I started playing one of my favourite songs, Meet Me Tonight in Dreamland. I sing it again, but this time with a 180 cm sixteen-year-old as my spectator. Even though some of the doors are ajar, my voice bounces in the solarium, creating an echo effect like Lana Del Rey. Nate is looking at me as if mesmerized. I finish the song like most of its versions: singing the first verse and the chorus twice.
“Mariana, that was beautiful,” he touched my shoulder. “Hm, it sounds familiar, though. Is that song from one of Judy Garland’s movies?”
“Yeah, In the Good Old Summertime, but it’s not from where I learned about that song.” I smile, and my eyes glisten. “My nana, she always sings it to me when we were still living in London. She taught me how to play it and told me her mother used to sing it to her all the time.”
“You must be really close to your grandma.
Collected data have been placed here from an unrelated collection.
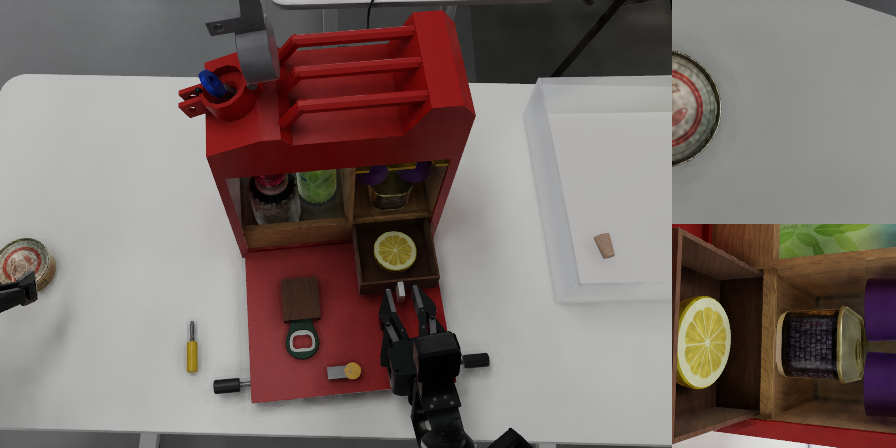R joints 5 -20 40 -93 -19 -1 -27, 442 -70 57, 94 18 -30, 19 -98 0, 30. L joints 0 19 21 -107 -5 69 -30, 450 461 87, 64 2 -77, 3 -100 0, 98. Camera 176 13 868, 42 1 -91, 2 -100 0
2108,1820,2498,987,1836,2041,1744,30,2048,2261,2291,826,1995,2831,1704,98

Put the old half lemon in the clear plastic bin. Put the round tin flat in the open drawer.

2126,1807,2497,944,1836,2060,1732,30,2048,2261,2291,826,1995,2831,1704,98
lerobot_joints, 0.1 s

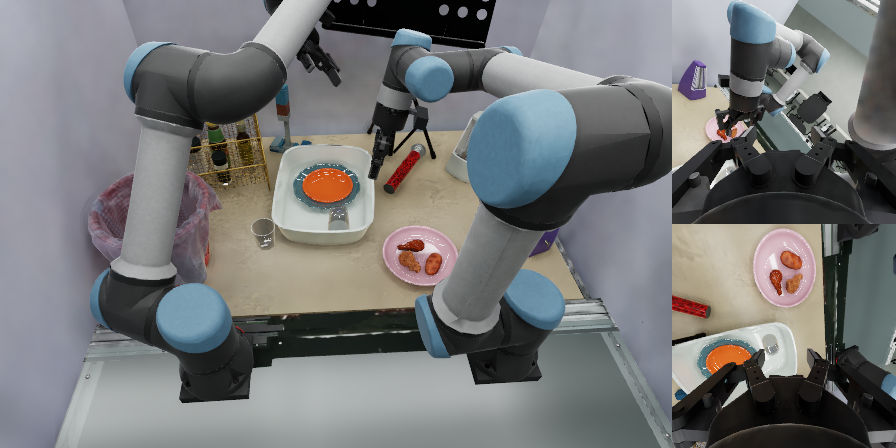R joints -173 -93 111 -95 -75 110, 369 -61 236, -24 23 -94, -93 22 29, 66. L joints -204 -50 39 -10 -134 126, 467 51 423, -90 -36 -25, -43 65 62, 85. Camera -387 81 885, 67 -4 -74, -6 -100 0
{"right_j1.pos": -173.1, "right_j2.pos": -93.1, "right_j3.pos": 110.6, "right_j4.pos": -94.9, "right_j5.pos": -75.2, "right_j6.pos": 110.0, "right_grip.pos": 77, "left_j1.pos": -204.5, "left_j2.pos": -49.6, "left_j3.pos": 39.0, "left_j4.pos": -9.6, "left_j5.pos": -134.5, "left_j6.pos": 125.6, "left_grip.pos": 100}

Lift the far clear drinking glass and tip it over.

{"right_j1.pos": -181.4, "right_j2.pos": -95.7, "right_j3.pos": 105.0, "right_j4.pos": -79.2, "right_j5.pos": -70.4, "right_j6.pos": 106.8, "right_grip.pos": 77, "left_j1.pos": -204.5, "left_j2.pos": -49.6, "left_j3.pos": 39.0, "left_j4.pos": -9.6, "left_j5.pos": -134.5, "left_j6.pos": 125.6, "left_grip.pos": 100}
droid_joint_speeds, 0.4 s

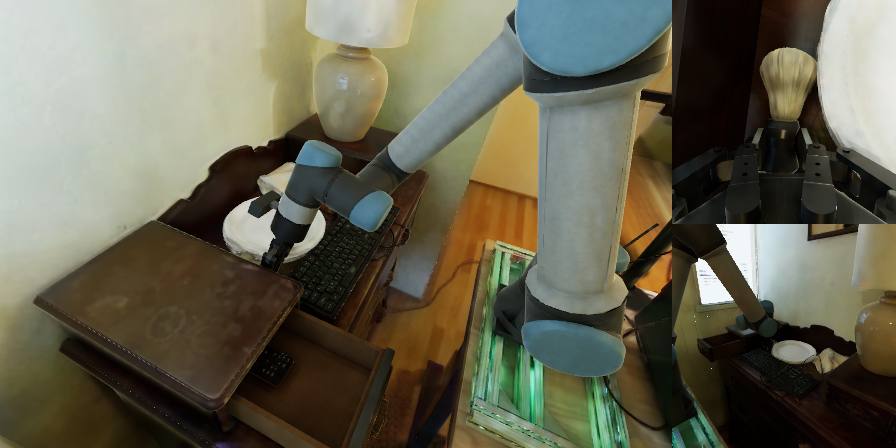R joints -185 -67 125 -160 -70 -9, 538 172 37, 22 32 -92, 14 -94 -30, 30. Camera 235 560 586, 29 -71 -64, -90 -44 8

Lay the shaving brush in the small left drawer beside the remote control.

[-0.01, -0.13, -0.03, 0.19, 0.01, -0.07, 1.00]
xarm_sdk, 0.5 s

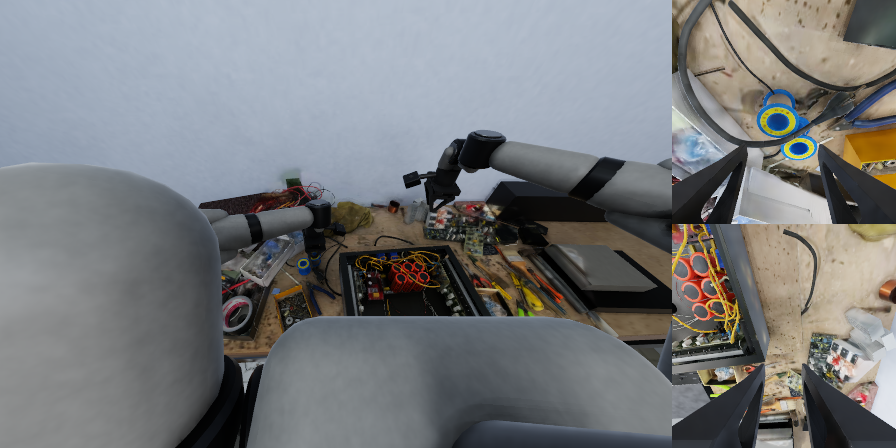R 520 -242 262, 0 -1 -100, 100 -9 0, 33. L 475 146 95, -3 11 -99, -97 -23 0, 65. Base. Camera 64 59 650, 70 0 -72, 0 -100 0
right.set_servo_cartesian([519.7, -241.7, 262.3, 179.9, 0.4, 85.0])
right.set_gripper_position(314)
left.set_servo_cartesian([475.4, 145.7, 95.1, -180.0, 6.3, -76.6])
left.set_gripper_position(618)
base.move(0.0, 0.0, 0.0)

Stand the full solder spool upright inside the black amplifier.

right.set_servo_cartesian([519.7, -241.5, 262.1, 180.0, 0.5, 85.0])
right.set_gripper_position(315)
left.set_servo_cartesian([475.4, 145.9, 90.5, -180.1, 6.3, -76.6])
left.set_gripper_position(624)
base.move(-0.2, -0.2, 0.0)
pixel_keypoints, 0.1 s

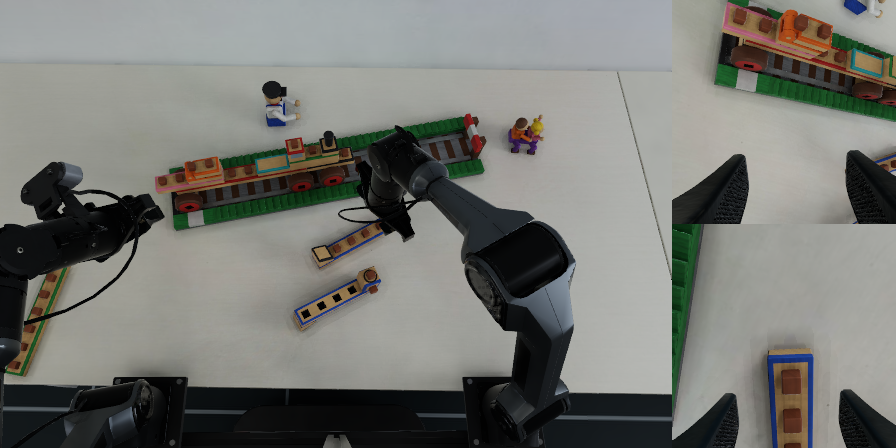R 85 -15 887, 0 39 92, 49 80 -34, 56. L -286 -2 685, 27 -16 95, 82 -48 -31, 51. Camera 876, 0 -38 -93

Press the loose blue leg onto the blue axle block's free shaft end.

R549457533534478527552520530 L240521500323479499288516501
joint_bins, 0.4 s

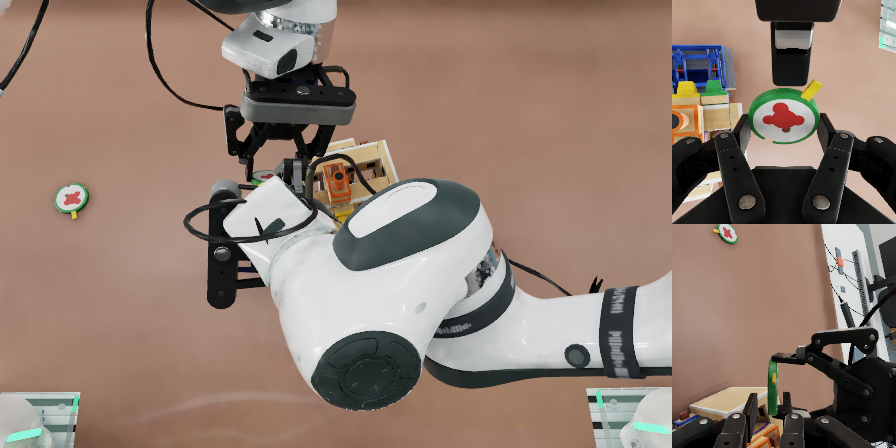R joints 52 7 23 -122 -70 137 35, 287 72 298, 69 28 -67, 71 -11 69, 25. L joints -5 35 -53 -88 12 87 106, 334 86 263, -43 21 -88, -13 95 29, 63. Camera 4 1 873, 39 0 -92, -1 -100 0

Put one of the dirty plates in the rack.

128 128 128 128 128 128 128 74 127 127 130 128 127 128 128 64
That’s sweet,” he says, smiling, playing a piece I don’t recognize. “My grandparents passed away before I was even born, so I have no idea what they were like when they were still alive. Ariel was the only one who experienced having them.”
I sniff and put an arm on him. “I’m sorry about that.”
He smiles warmly, “it’s alright. I didn’t mean to ruin the mood.”
As if he wants to lift the low energy back, he abandons the piece he was playing earlier and starts with a new one. I recognize it this time, but it is in a higher key. He is playing ’Isn’t This a Lovely Day’ from Top Hat.
I gasp at him and smile brightly because of too much excitement; I want to jump. I bet he could feel my enthusiasm since he chuckles. He grins and sways as he plays it on the piano with much vigour. He looks at me as if waiting for me to sing the lines.
So I sing passionately, clapping my hands on my lap and tapping my feet. “The weather is frightening, the thunder and lightning seem to be having their way. But as far as I’m concerned, it’s a lovely da~ay!”